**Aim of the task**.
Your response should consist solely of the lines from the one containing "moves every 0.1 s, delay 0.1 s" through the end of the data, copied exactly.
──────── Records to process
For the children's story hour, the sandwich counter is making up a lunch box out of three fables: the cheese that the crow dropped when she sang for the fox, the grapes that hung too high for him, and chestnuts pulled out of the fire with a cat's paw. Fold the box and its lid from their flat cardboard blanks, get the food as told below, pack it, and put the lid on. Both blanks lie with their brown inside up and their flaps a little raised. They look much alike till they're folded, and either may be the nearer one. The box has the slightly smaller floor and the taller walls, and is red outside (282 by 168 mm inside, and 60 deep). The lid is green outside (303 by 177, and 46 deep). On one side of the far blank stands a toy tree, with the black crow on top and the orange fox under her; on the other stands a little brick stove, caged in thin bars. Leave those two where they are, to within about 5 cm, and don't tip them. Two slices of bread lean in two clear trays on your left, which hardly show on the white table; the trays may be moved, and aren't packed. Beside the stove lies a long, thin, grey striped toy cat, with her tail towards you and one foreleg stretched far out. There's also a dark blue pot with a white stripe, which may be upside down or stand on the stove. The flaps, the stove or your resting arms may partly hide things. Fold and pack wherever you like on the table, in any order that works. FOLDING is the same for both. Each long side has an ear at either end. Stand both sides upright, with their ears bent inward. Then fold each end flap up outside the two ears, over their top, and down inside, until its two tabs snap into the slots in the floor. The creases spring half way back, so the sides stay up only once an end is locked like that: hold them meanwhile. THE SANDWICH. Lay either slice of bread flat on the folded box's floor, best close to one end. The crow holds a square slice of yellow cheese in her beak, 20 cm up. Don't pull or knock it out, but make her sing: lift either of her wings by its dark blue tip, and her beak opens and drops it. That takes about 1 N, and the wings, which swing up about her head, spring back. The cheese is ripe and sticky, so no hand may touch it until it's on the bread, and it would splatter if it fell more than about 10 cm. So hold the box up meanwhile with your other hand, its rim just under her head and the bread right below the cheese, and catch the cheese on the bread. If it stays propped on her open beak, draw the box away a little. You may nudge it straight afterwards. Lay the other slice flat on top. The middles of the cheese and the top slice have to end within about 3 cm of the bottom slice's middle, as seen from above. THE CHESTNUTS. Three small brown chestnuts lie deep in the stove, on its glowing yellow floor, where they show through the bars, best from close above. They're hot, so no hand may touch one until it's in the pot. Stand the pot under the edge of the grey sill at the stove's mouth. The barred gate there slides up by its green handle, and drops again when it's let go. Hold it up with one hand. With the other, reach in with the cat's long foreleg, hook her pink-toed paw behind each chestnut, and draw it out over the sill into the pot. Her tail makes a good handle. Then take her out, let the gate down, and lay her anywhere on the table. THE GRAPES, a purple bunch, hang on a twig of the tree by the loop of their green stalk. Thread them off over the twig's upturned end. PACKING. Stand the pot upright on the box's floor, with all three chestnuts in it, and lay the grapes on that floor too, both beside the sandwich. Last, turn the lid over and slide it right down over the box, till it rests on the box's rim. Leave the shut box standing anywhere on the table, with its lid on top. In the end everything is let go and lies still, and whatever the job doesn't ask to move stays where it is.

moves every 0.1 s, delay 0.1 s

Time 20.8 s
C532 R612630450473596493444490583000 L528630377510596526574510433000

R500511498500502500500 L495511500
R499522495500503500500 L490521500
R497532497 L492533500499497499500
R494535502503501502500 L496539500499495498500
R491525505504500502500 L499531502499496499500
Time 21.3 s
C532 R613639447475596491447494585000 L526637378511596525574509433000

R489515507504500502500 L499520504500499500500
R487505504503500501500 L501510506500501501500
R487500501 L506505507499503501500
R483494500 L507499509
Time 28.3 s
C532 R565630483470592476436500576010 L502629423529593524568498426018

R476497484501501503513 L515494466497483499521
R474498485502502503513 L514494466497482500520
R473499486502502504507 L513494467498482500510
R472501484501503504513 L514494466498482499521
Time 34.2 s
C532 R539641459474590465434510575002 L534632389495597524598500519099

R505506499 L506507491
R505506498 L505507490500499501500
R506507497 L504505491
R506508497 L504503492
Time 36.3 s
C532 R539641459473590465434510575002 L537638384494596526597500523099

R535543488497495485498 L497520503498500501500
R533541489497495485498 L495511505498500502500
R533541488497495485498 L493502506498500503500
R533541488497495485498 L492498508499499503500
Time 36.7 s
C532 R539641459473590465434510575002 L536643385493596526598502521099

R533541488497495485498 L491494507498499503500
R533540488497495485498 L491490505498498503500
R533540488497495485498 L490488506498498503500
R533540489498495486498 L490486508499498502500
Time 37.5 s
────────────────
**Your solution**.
moves every 0.1 s, delay 0.1 s

Time 20.8 s
C532 R612630450473596493444490583000 L528630377510596526574510433000

R500511498500502500500 L495511500
R499522495500503500500 L490521500
R497532497 L492533500499497499500
R494535502503501502500 L496539500499495498500
R491525505504500502500 L499531502499496499500
Time 21.3 s
C532 R613639447475596491447494585000 L526637378511596525574509433000

R489515507504500502500 L499520504500499500500
R487505504503500501500 L501510506500501501500
R487500501 L506505507499503501500
R483494500 L507499509
Time 28.3 s
C532 R565630483470592476436500576010 L502629423529593524568498426018

R476497484501501503513 L515494466497483499521
R474498485502502503513 L514494466497482500520
R473499486502502504507 L513494467498482500510
R472501484501503504513 L514494466498482499521
Time 34.2 s
C532 R539641459474590465434510575002 L534632389495597524598500519099

R505506499 L506507491
R505506498 L505507490500499501500
R506507497 L504505491
R506508497 L504503492
Time 36.3 s
C532 R539641459473590465434510575002 L537638384494596526597500523099

R535543488497495485498 L497520503498500501500
R533541489497495485498 L495511505498500502500
R533541488497495485498 L493502506498500503500
R533541488497495485498 L492498508499499503500
Time 36.7 s
C532 R539641459473590465434510575002 L536643385493596526598502521099

R533541488497495485498 L491494507498499503500
R533540488497495485498 L491490505498498503500
R533540488497495485498 L490488506498498503500
R533540489498495486498 L490486508499498502500
Time 37.5 s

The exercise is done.